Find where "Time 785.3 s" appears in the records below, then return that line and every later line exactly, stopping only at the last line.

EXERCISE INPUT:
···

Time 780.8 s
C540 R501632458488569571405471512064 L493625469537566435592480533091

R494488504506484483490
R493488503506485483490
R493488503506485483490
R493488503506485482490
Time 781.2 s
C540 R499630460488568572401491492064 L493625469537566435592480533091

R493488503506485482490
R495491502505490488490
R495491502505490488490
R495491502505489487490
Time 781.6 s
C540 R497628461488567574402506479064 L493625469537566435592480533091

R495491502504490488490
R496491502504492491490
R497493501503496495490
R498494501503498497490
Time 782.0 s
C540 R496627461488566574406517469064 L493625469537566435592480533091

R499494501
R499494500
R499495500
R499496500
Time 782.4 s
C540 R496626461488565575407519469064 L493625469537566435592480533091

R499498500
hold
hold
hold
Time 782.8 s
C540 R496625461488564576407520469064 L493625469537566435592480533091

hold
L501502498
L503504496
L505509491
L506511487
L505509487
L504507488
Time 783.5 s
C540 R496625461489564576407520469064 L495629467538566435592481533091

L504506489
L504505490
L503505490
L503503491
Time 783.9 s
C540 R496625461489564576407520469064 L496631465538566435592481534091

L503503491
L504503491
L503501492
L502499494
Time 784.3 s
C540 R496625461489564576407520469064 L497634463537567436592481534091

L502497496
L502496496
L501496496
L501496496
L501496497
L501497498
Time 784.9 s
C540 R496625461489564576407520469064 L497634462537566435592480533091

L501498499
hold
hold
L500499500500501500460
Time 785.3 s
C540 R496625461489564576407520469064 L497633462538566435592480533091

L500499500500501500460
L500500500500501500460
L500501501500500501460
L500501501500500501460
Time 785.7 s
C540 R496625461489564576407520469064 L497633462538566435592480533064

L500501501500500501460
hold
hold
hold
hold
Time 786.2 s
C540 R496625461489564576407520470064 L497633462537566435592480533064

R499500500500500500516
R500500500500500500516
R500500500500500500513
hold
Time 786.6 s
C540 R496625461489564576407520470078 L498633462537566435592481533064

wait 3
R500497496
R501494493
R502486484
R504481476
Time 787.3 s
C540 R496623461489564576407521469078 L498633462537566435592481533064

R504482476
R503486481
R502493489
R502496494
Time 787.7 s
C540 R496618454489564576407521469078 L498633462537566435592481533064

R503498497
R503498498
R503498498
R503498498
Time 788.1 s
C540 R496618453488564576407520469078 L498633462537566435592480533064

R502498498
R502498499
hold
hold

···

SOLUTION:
Time 785.3 s
C540 R496625461489564576407520469064 L497633462538566435592480533091

L500499500500501500460
L500500500500501500460
L500501501500500501460
L500501501500500501460
Time 785.7 s
C540 R496625461489564576407520469064 L497633462538566435592480533064

L500501501500500501460
hold
hold
hold
hold
Time 786.2 s
C540 R496625461489564576407520470064 L497633462537566435592480533064

R499500500500500500516
R500500500500500500516
R500500500500500500513
hold
Time 786.6 s
C540 R496625461489564576407520470078 L498633462537566435592481533064

wait 3
R500497496
R501494493
R502486484
R504481476
Time 787.3 s
C540 R496623461489564576407521469078 L498633462537566435592481533064

R504482476
R503486481
R502493489
R502496494
Time 787.7 s
C540 R496618454489564576407521469078 L498633462537566435592481533064

R503498497
R503498498
R503498498
R503498498
Time 788.1 s
C540 R496618453488564576407520469078 L498633462537566435592480533064

R502498498
R502498499
hold
hold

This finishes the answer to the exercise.